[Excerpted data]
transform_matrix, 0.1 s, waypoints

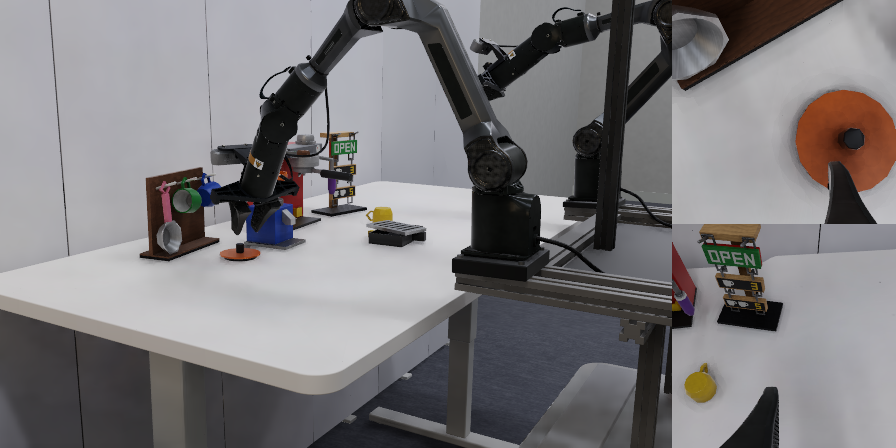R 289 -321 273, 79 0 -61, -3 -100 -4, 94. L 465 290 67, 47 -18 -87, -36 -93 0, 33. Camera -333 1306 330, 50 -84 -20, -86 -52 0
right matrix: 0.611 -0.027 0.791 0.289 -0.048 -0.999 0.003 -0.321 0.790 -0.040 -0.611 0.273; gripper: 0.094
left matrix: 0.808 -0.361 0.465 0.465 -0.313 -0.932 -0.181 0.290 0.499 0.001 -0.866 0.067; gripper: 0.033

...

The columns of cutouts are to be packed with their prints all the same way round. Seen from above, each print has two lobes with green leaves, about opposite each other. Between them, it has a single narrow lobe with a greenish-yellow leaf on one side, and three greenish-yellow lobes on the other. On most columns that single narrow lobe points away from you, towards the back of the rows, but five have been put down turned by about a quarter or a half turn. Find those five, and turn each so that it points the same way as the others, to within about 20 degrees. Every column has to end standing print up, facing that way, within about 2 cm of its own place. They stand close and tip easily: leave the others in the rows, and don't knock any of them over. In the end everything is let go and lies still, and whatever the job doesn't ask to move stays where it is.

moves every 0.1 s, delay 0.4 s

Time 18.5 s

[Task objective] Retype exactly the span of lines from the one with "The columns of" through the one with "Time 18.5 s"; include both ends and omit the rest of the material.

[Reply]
The columns of cutouts are to be packed with their prints all the same way round. Seen from above, each print has two lobes with green leaves, about opposite each other. Between them, it has a single narrow lobe with a greenish-yellow leaf on one side, and three greenish-yellow lobes on the other. On most columns that single narrow lobe points away from you, towards the back of the rows, but five have been put down turned by about a quarter or a half turn. Find those five, and turn each so that it points the same way as the others, to within about 20 degrees. Every column has to end standing print up, facing that way, within about 2 cm of its own place. They stand close and tip easily: leave the others in the rows, and don't knock any of them over. In the end everything is let go and lies still, and whatever the job doesn't ask to move stays where it is.

moves every 0.1 s, delay 0.4 s

Time 18.5 s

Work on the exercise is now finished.